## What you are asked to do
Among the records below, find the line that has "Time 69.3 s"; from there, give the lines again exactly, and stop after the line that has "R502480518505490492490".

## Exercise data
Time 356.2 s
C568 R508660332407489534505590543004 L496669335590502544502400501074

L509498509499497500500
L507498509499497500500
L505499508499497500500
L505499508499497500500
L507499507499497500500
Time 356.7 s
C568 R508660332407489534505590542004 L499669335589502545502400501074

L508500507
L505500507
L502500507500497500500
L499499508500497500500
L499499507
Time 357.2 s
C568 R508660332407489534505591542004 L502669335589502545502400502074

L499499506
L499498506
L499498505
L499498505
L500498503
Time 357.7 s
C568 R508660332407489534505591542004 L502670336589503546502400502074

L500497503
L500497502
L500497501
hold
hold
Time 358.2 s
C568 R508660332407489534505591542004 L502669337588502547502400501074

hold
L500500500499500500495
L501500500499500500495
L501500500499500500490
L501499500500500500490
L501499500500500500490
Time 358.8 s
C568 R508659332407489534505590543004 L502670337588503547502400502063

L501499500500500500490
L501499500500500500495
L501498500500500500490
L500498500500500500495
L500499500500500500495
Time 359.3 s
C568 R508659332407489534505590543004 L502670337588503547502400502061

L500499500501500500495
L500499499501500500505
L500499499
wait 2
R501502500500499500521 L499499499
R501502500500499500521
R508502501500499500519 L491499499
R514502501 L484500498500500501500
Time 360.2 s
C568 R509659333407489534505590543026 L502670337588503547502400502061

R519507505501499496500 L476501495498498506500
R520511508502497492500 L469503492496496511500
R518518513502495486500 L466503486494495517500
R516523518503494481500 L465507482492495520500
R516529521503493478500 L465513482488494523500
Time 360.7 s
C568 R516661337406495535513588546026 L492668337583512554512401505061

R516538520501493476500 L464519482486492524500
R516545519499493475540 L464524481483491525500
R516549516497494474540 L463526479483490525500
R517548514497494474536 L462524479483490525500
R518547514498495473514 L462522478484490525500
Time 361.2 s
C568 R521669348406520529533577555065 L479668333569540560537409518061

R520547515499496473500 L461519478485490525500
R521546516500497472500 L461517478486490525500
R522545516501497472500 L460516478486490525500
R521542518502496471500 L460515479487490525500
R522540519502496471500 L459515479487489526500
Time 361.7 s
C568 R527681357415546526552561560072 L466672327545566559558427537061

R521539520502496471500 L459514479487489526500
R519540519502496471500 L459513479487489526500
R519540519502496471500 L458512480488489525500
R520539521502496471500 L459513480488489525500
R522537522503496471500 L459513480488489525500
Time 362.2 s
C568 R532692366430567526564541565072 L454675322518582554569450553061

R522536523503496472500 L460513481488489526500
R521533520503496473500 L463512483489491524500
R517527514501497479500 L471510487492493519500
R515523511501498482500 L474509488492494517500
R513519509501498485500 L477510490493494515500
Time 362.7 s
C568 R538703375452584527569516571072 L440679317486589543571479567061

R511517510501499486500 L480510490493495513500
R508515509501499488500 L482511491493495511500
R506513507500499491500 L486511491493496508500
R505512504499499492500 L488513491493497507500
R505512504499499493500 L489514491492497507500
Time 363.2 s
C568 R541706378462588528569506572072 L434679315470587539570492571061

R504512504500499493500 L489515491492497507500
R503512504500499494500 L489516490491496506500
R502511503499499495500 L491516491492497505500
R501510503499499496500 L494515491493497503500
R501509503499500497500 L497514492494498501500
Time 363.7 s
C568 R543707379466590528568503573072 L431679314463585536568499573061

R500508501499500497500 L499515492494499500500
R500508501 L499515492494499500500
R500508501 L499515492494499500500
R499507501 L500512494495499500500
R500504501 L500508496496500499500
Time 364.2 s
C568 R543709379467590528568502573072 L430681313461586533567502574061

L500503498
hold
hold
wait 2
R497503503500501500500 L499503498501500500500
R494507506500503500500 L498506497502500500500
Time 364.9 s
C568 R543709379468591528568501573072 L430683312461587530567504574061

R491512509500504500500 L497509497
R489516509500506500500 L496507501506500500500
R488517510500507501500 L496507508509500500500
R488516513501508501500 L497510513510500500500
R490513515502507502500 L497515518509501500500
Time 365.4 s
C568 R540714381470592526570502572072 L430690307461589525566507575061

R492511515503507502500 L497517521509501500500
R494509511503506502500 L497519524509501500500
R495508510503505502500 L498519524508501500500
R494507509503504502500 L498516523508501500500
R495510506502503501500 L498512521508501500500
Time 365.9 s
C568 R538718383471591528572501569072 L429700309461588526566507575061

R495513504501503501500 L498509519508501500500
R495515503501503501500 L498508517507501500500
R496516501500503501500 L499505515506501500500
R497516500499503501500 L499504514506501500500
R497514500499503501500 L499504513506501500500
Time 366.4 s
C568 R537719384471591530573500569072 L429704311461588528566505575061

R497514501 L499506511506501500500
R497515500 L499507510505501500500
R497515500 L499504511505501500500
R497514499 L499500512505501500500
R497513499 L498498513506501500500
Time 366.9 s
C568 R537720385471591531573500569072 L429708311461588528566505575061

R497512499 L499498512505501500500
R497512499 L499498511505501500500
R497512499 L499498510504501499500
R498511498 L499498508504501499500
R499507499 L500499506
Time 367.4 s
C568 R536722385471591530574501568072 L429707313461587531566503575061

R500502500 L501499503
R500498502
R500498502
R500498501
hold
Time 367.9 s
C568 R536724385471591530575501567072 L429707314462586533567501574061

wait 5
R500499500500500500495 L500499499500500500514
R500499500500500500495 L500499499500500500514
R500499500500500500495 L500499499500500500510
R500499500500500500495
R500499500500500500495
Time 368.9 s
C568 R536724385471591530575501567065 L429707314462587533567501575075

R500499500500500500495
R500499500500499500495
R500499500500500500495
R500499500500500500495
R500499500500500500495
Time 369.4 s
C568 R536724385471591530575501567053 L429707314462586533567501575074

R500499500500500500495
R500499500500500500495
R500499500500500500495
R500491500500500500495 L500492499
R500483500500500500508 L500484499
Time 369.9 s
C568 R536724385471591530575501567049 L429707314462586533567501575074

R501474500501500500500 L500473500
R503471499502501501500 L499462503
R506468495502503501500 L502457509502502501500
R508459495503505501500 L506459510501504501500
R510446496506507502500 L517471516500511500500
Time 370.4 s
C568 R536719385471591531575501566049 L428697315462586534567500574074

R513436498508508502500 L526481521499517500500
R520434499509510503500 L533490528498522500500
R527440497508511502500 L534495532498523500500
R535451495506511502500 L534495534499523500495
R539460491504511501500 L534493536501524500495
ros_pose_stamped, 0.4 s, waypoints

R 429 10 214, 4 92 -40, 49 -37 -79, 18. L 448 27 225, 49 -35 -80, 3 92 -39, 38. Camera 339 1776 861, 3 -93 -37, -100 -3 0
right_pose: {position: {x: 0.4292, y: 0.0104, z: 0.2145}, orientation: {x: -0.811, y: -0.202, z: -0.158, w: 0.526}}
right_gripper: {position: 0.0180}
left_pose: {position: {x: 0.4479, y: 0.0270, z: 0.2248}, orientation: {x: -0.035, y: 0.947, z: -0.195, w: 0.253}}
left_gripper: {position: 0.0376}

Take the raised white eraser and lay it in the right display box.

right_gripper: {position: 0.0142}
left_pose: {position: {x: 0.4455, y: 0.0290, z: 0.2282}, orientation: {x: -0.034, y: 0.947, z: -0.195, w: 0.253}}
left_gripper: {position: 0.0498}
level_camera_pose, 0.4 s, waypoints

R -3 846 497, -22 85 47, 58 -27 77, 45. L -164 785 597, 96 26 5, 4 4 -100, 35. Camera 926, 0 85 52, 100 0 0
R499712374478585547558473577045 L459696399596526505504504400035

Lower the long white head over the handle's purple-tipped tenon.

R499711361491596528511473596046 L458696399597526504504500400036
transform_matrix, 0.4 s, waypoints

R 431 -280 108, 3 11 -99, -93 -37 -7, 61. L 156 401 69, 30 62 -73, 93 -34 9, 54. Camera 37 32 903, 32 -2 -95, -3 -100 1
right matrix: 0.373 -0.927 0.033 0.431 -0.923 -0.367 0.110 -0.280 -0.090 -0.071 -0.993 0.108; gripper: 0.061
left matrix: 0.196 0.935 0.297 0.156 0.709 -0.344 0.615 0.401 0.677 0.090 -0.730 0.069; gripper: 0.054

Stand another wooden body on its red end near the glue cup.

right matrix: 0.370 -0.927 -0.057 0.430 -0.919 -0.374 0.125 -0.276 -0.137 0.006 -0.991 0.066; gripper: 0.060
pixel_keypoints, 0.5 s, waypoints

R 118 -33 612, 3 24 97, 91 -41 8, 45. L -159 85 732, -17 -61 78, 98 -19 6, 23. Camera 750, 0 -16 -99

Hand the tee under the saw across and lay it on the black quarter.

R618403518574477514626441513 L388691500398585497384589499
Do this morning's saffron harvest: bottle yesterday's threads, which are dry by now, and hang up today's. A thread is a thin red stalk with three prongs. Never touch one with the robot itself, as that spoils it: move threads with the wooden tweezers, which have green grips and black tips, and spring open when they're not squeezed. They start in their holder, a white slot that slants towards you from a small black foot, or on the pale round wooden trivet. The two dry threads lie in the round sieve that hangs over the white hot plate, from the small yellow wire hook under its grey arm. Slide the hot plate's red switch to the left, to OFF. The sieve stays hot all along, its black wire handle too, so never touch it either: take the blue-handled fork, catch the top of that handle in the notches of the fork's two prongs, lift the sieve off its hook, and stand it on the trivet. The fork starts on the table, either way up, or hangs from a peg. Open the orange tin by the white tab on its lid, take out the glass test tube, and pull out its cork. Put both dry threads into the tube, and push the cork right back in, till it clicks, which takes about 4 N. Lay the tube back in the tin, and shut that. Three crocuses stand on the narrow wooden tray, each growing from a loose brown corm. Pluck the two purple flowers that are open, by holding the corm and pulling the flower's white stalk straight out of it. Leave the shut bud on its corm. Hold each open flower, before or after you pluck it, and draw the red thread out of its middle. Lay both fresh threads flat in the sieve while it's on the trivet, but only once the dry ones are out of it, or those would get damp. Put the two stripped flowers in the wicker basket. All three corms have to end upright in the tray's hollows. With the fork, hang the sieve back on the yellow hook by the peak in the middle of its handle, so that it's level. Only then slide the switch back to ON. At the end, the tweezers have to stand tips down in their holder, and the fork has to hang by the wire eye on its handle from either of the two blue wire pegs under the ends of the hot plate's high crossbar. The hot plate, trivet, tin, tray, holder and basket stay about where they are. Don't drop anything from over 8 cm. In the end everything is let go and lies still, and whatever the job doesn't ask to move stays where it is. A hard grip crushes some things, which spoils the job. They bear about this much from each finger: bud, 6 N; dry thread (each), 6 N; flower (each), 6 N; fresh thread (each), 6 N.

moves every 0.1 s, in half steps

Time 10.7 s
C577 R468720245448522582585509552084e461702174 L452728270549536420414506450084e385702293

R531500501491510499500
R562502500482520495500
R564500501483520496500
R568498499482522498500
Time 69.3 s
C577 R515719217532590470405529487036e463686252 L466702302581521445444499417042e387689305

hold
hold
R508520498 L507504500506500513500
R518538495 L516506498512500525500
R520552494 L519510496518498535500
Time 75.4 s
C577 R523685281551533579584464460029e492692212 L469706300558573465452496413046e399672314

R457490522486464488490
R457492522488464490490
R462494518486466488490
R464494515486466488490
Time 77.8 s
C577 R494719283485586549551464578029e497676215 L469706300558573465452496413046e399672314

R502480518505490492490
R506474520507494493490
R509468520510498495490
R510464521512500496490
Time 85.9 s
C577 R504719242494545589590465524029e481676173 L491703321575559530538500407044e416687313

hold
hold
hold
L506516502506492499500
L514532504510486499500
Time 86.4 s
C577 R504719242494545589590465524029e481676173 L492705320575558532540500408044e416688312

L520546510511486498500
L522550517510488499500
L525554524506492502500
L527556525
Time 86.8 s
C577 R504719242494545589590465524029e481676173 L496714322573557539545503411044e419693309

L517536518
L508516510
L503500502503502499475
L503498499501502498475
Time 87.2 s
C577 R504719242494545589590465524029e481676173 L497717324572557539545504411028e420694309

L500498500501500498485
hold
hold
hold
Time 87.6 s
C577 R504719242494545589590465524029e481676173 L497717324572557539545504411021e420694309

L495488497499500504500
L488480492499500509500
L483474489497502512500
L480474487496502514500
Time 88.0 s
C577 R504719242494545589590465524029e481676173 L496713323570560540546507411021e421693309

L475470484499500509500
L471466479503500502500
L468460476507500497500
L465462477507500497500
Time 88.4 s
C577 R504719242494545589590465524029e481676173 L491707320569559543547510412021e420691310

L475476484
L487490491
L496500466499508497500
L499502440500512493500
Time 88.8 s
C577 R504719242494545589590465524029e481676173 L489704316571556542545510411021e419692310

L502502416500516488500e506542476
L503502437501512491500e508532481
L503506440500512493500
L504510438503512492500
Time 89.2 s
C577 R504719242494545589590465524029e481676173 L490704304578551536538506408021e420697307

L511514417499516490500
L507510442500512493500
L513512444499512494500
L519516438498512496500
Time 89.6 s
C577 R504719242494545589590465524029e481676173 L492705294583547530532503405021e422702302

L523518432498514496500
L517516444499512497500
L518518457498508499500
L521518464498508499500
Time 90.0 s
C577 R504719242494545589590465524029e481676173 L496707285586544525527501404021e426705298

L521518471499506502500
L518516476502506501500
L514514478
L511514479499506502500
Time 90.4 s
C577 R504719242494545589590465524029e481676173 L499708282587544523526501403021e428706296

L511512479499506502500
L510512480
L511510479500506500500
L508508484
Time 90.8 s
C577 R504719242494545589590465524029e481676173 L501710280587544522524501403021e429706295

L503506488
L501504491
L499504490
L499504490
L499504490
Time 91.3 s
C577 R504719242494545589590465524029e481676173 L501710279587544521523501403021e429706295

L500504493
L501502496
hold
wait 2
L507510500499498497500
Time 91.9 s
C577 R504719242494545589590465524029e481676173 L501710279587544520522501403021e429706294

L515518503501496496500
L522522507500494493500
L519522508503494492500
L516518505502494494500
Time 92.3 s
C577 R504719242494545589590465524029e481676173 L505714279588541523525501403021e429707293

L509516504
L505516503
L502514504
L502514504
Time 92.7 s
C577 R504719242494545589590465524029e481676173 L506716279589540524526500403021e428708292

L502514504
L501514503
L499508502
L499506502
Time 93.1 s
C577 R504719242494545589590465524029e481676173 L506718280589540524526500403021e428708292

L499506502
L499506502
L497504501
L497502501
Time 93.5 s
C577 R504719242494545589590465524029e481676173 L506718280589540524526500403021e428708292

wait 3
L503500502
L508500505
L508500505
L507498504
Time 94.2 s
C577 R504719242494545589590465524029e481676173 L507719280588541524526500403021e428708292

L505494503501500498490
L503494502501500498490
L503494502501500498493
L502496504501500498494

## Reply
Time 69.3 s
C577 R515719217532590470405529487036e463686252 L466702302581521445444499417042e387689305

hold
hold
R508520498 L507504500506500513500
R518538495 L516506498512500525500
R520552494 L519510496518498535500
Time 75.4 s
C577 R523685281551533579584464460029e492692212 L469706300558573465452496413046e399672314

R457490522486464488490
R457492522488464490490
R462494518486466488490
R464494515486466488490
Time 77.8 s
C577 R494719283485586549551464578029e497676215 L469706300558573465452496413046e399672314

R502480518505490492490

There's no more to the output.